Intel has been awarded a patent that provides basic information about the company's thread scheduling approach in multi-processor computers. Filed on March 26, 2007 the USPTO confirmed the rights to it earlier this week.
The patent include the idea to leverage stored instructions in a computer system to "assign two threads to processors based on bandwidth utilization of the two threads in combination; determine whether the bandwidth utilization of the two combined threads exceeds a threshold value; use a cache simulator to construct a coupling degree matrix; use a software library to develop said coupling degree matrix; and use the coupling degree matrix to allocate threads to processors when the bandwidth utilization does not exceed said threshold."
Also claimed are instructions that provide information on whether the bandwidth utilization exceeds a threshold of 15 percent, as well as a capability to store "the coupling degree matrix by rating two threads in terms of the total amount of accesses to cache lines shared between two threads," as well as a "scheduler to determine the coupling degree matrix by rating the threads in terms of the total amount of accesses to cache lines."
In the scheduling process, idle threads and idle process pairs are first identified and a loop to check for more pairs is launched, after which threads to idle processors are assigned. This process repeats until all process pairs have been covered. As soon as no more pairs are available, the loop may identify an individual thread that is assigned to a process.

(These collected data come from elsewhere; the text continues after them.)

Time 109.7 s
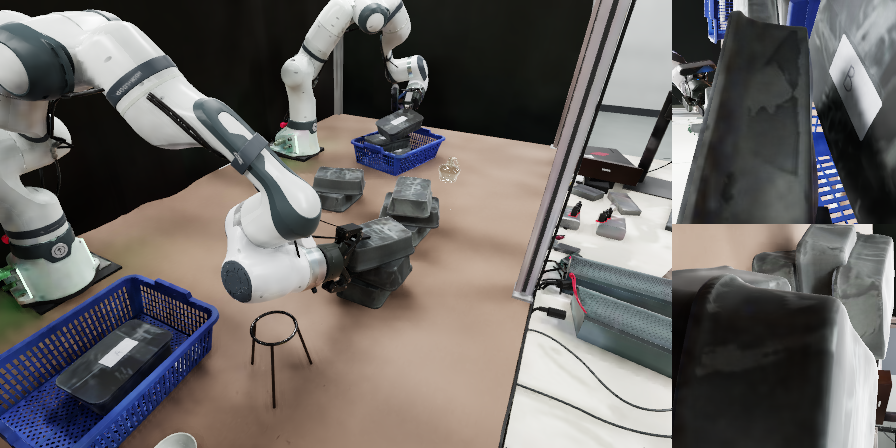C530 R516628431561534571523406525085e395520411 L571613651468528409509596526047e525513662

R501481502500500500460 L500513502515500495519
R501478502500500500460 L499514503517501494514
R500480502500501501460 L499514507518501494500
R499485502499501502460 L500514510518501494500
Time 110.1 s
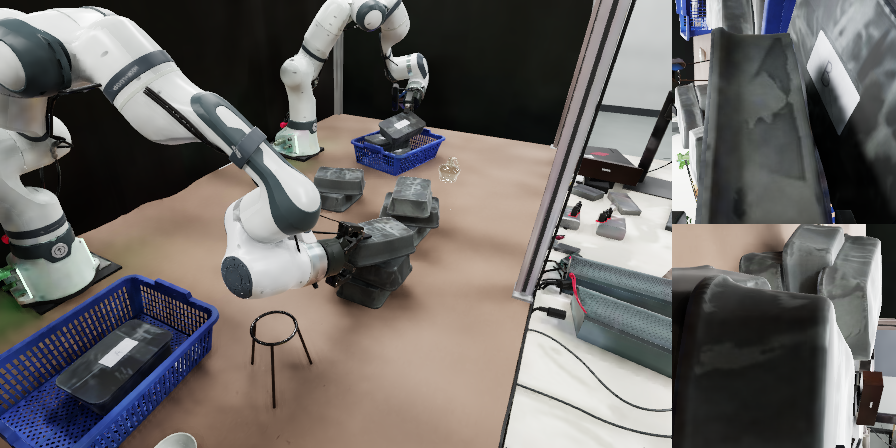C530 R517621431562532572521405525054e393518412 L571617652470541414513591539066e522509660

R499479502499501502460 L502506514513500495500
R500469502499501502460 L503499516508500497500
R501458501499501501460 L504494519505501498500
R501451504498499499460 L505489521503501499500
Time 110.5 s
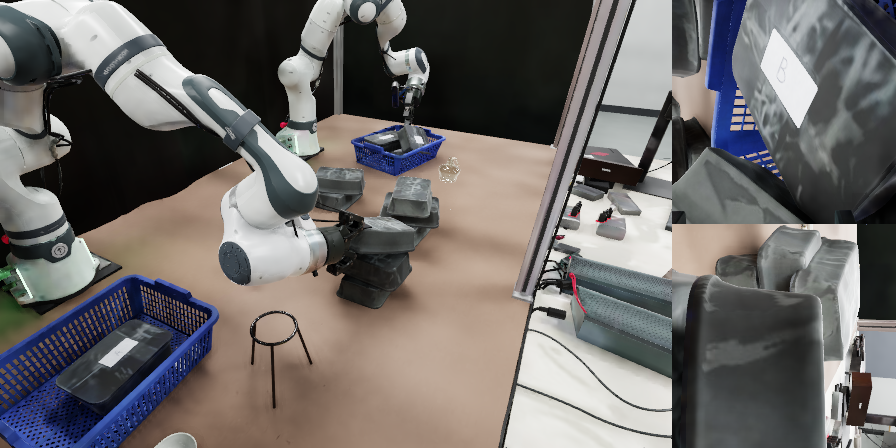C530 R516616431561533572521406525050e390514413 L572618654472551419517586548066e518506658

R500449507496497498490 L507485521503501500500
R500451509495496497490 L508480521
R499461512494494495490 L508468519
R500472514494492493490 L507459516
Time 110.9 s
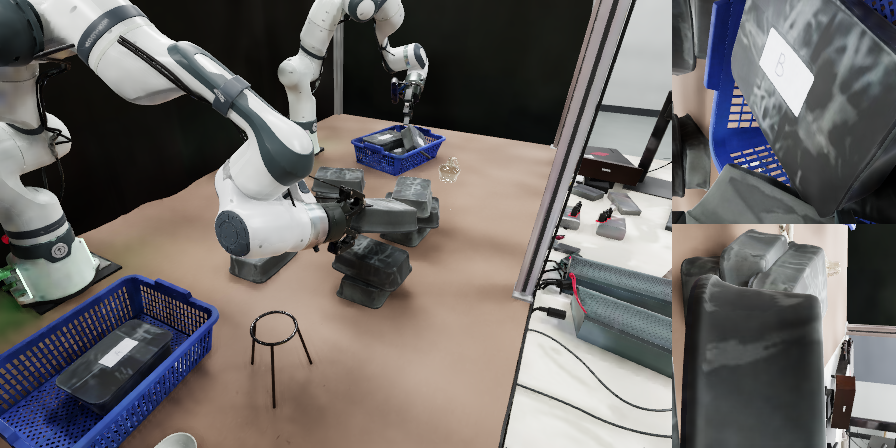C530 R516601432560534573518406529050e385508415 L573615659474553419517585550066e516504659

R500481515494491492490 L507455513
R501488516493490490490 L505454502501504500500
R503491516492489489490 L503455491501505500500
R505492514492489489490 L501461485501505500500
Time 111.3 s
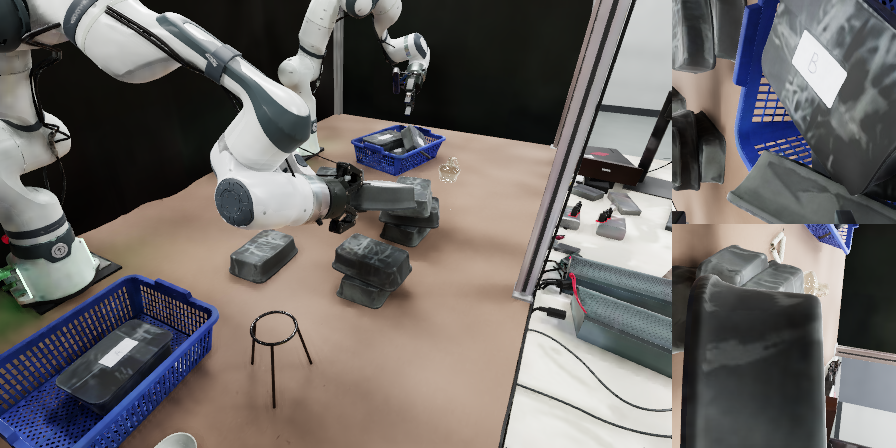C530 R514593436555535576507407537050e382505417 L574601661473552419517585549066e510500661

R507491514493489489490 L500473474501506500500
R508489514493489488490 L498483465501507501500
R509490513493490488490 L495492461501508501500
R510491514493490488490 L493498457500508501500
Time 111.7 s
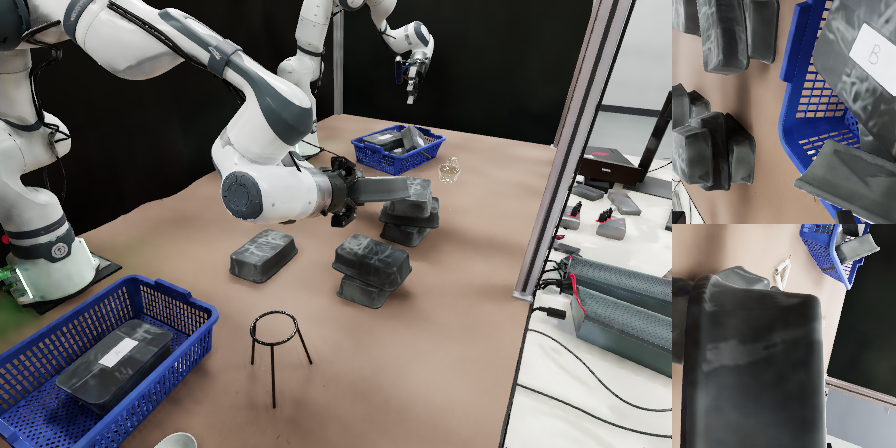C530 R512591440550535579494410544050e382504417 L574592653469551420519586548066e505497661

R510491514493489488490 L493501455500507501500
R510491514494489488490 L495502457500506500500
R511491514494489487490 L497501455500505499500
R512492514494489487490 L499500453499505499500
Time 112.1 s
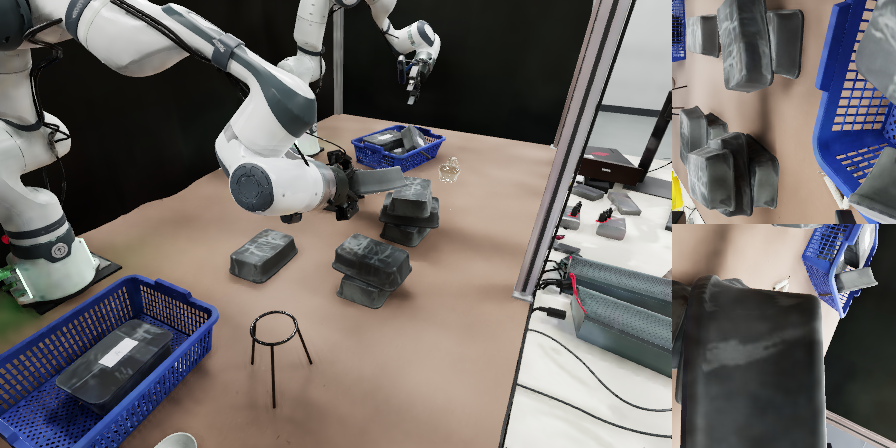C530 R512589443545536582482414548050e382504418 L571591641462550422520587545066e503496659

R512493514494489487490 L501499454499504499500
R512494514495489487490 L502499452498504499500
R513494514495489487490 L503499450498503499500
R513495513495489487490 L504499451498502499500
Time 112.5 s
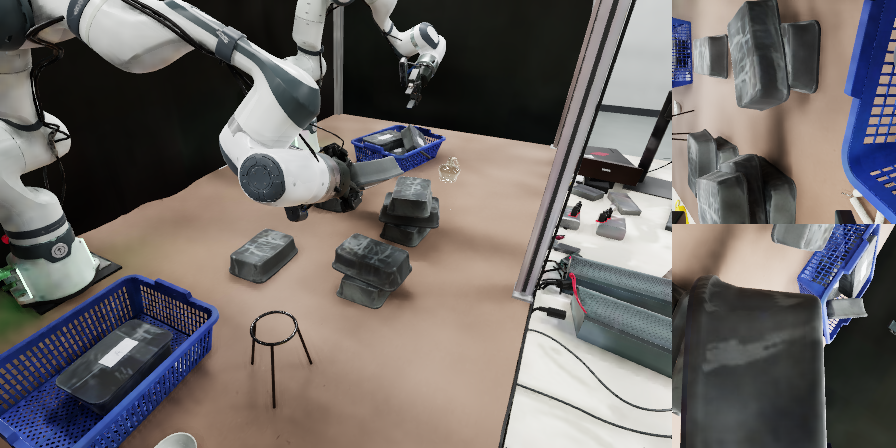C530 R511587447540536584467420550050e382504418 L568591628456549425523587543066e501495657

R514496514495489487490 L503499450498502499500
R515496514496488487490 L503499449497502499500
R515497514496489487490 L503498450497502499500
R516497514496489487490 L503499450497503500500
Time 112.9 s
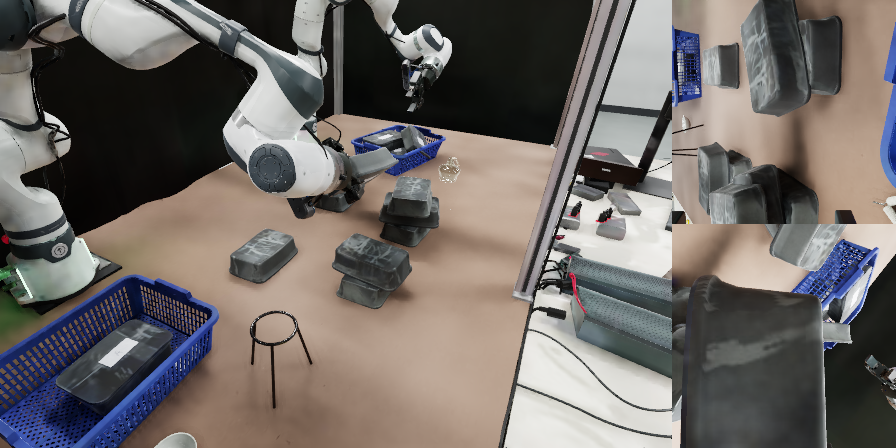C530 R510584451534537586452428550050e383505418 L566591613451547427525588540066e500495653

The patented scheduler uses information about the location of data between threads and bandwidth demand to evaluate thread allocation for performance purposes. According to the patent, bandwidth utilization is considered the highest priority in determining the thread schedule, followed by data location. The document concludes that, if a bandwidth threshold of co-scheduled threads on one cluster exceeds a certain level, "for example 15 percent", the system would schedule the threads on different clusters. If the utilization is below the defined level, the system assumes that closely coupled threads on one cluster would achieve higher performance.